Serfling Australian's Covid Waves
Measuring Australia's excess mortality during the COVID-19 pandemic (ABS Release: 30/03/2022. Western Australian excess deaths in 2021 and other KRAP.

You may be asking why am I sifting through the tailings of old Australian Bureau of Statistics (ABS) data?
I’m sure there aren’t any nuggets of gold left, but sifting through the tailings may have some value. There could be something that big miners have missed while looking for vaccine deaths, injuries or lack of effectiveness. The phenomenon that occurred in Western Australia (and possibly in some of the other states of Australians) doesn’t fit the MSM narrative. The data also seems to be counter-intuitive (to me at least). This old ABS article was found by me while looking for WA data. It contains excess deaths by state at a granular level (weekly).
I got exited 7% excess deaths in WA, but then I became sad, not statistically significant.
The chart above for Western Australia from “Catch up on the Actuaries Institute’s COVID-19 Mortality Working Group’s latest analysis of excess deaths”, posted 7 December 2022 really bugs me, their explanation1 just doesn’t sit right.
South Australia maybe a better candidate for inspection as the ABS says it statistically significant.
It doesn’t appear that this ABS data will answer my questions, but I was intrigued by the figures given for excess deaths, as they don’t match my expectations, based on MSN news reports and even theories proposed by COVID-19 vaccine skeptics.
How could it be that in 2021;
Tasmania had 10% excess deaths,
Northern Territory had -11% excess deaths (yes, that a minus, deaths actually decreased, it’s not a typo!)
and only Victoria and South Australia are considered statistically significant as reported by the ABS? (Looking at the ABS spreadsheets in detail, it would appear that the Northern Territory does actually meet their criteria of statistical significance)
Trying to answer the question above made me look at the methodology used by the ABS i.e the Serfling Model.
Methodology
The analysis of 2020 and 2021 mortality data undertaken by the ABS is based on a model developed by Serfling¹⁰ and later adapted by the US Center for Disease Control (CDC) and New South Wales Health (NSW Health). This section provides an overview of how the model has been developed over time, key aspects of the model, and how the model has been adapted and applied by the ABS in this analysis.
The Serfling equation as used by the ABS
(skip this section if you understand the formula below)

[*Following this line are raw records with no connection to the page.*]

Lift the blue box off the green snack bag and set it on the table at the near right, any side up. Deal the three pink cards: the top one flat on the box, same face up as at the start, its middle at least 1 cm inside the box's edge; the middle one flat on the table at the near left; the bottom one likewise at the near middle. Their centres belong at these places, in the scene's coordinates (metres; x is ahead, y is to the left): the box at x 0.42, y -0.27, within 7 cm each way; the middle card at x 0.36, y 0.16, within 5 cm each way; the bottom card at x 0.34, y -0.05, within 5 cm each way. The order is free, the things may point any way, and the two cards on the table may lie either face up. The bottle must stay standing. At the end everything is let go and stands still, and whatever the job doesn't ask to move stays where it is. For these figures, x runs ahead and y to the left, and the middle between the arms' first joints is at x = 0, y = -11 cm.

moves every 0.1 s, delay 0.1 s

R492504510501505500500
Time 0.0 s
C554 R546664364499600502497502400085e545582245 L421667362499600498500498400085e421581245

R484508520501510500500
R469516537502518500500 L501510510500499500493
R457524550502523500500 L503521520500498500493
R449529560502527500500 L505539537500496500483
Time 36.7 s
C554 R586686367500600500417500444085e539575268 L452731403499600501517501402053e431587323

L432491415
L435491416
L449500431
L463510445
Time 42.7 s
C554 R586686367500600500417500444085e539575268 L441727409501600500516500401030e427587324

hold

Expected(proportion) = A + Bt + Ct^2 + D sine(2πt/52.18)+ E cosine(2πt/52.18)
where A, B, C, D, and E are the coefficients calculated from the regression.
Why would you use this formula?
It’s actually pretty good if you’ve got seasonal data, it’s also pretty straight forward, it’s easy to use and understand. It lets you draw a curved wavy line through your data points instead of a straight line like a simple linear regression.
The A + Bt part is just a simple linear regression. Where A is sort of the ‘average’ or ‘offset’ and B is the increase/decrease over time in weeks (t) i.e. the slope of the line.
The Ct^2 part lets you get parabolic curvature into the model.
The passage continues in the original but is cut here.